Numa tentativa de colocar no novo país um selo que, na verdade, não colava. Pois se de um lado os orientais olhavam perplexos e até inertes tudo o que acontecia, do outro lado os ocidentais pouco interesse tinham em conhecer o passado de seus conterrâneos sob o comunismo. Pois, afinal, rezava a lenda, o life style capitalista do Oeste acabava de "ganhar a corrida". Hoje, 14 anos mais tarde, o país vai percebendo aos poucos que a coisa não é bem assim.
Nostalgia por todos os lados?
Símbolos do Estado do bem-estar ocidental estão se despedindo aos poucos do país, com um aperto de cintos do governo que se torna cada vez mais difícil de ser ignorado. Até mesmo ícones dos áureos tempos ocidentais vão mostrando suas feridas até então escondidas. O atual interesse público pelos problemas financeiros da cadeia de lojas de departamentos Karstadt mostra que, da mesma forma como os Ossis lametam um passado perdido, também os Wessis choram por dias que já se foram.
Um verdadeiro ícone do consumo hedonista dos 80 e 90, a Karstadt e suas similares estiveram por décadas presentes nas cidades alemãs, protegidas no meio das ruas destinadas aos pedestres consumidores, as Fussgängerzonen. A preocupação com seu destino ilustra o luto ocidental pelo símbolo de um sistema cada dia mais capenga.
Anos 90: entre o "não mais" e o "ainda não"
Quase esquecidos na retrospectiva desses 14 anos de Alemanha reunificada ficam os anos semidourados após a queda do Muro. Pelo menos aqueles passados nas grandes cidades do Leste e principalmente na parte oriental de Berlim.
O último suspiro dos 80 e os primeiros anos dos 90 – esses "áureos tempos de subculturas coloridas. Situadas na transição histórica entre o não mais e o ainda não, elas ampliavam seu terreno, ocupavam casas e convidavam outsiders e loucos de todo o mundo para viver ali. Ao visitar esses lugares hoje, não se vê quase nenhum rastro do início dos 90. Nesses centros voltou a reinar a paz e os costumes burgueses, homens e mulheres estabelecidos, café espresso e transações comerciais", recorda em tom nostálgico o diário berlinense taz.

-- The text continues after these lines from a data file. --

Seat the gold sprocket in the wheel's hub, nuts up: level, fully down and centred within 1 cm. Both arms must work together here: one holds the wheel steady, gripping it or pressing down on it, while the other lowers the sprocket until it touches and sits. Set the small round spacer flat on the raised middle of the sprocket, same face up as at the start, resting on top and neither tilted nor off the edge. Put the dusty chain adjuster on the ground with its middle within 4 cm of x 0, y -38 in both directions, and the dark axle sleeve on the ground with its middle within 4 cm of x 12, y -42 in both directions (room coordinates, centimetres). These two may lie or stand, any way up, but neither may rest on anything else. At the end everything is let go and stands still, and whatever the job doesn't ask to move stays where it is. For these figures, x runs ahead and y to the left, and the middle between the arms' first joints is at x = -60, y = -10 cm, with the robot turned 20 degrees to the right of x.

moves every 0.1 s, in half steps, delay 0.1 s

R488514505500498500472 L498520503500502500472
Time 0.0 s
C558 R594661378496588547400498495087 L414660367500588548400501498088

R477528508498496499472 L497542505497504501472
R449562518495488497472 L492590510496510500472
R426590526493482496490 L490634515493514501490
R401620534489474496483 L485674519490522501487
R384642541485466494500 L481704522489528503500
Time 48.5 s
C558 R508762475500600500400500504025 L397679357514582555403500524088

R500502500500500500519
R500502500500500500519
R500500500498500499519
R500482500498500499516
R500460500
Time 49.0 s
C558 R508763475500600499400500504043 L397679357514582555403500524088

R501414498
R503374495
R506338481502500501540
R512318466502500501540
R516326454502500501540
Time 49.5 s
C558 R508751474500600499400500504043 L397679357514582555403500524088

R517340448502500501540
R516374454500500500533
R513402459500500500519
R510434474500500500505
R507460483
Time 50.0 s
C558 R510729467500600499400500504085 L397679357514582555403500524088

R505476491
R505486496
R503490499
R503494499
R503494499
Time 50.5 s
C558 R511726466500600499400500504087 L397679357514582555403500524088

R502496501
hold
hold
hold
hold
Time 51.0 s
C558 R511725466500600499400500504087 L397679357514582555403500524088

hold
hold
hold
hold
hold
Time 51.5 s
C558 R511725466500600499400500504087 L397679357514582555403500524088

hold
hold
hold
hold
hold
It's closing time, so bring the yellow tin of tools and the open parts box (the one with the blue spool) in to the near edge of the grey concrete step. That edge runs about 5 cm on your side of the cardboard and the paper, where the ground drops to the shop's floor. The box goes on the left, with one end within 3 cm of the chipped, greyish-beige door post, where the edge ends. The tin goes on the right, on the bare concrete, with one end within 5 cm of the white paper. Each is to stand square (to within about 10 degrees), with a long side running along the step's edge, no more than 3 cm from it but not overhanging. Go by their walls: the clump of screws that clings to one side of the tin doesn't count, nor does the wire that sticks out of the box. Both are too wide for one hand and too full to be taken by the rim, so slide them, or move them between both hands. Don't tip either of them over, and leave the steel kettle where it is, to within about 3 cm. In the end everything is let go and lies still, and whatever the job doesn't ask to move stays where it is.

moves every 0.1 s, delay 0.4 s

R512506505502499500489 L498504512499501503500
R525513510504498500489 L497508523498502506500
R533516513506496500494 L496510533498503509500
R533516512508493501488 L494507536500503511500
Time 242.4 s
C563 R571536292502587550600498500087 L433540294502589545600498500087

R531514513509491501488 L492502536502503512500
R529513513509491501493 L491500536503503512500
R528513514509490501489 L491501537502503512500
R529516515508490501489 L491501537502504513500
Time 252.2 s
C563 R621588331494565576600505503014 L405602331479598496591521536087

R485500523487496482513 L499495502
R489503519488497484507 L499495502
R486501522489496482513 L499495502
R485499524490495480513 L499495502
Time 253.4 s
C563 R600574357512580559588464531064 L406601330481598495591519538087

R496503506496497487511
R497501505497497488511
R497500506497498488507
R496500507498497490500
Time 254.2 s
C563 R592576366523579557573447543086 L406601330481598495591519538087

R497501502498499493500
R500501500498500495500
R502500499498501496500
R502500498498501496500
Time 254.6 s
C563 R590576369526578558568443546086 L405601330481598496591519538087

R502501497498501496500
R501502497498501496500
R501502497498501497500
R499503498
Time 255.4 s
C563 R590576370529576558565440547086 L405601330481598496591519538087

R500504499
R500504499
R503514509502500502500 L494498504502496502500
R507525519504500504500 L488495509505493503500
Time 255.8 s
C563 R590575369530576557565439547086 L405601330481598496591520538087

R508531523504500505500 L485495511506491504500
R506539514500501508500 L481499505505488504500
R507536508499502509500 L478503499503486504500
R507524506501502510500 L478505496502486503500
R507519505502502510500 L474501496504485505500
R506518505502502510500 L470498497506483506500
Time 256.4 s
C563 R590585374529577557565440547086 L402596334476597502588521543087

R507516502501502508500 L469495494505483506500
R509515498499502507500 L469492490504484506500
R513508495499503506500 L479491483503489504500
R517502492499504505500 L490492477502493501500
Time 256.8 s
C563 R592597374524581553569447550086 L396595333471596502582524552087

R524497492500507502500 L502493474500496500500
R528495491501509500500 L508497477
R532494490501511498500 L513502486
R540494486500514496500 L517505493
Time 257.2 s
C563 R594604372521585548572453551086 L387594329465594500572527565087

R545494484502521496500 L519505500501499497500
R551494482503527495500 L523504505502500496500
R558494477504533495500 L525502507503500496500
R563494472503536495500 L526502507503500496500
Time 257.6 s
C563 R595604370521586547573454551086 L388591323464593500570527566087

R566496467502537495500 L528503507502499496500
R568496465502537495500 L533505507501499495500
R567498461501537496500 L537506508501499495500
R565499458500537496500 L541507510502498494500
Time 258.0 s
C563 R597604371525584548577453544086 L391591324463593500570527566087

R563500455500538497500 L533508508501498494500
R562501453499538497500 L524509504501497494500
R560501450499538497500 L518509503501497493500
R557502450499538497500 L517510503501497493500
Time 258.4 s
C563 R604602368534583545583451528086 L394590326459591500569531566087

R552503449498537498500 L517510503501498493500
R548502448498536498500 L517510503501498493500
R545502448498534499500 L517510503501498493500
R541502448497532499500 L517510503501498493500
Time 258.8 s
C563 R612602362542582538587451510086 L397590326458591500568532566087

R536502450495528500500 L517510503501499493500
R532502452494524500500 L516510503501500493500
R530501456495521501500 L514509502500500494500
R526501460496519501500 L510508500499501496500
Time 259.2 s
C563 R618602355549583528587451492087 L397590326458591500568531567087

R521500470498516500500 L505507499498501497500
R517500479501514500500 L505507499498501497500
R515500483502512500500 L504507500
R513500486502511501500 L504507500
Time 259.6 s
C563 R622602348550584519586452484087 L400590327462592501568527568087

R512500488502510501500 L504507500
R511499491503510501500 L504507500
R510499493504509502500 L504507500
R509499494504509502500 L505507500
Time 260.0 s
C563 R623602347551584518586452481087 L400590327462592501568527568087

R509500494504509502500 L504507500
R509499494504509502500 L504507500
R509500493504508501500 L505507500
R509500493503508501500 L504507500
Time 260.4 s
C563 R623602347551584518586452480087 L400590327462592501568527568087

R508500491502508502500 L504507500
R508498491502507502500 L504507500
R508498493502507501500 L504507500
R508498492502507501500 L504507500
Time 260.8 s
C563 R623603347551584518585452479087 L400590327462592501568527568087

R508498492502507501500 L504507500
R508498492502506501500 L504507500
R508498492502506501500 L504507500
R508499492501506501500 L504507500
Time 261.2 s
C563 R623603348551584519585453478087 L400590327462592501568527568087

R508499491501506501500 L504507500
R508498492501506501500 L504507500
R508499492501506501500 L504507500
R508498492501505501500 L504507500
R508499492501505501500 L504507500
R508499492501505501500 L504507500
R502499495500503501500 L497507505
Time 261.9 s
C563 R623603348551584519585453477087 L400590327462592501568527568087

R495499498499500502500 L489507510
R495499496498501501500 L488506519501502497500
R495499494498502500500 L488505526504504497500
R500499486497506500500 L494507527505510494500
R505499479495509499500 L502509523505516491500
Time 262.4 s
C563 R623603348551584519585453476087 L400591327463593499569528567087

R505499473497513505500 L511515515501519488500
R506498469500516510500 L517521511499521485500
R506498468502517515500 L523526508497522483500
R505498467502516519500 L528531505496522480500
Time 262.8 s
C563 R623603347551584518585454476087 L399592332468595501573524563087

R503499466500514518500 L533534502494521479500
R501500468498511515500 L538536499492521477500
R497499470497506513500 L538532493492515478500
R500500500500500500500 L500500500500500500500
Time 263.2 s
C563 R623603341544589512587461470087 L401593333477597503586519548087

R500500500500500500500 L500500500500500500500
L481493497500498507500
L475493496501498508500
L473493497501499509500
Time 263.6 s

Imagens que estão definitivamente enterradas na memória da Alemanha de 2004, que conserva ainda hoje suas mentes semidivididas entre ocidentais e orientais. Esses muros entre as cabeças, contudo, irão também algum dia ruir. No mais tardar, quando as crianças de hoje se tornarem adultas. Num tempo em que as Alemanhas Ocidental e Oriental não mais passarão de verbetes enciclopédicos. Ou ainda não?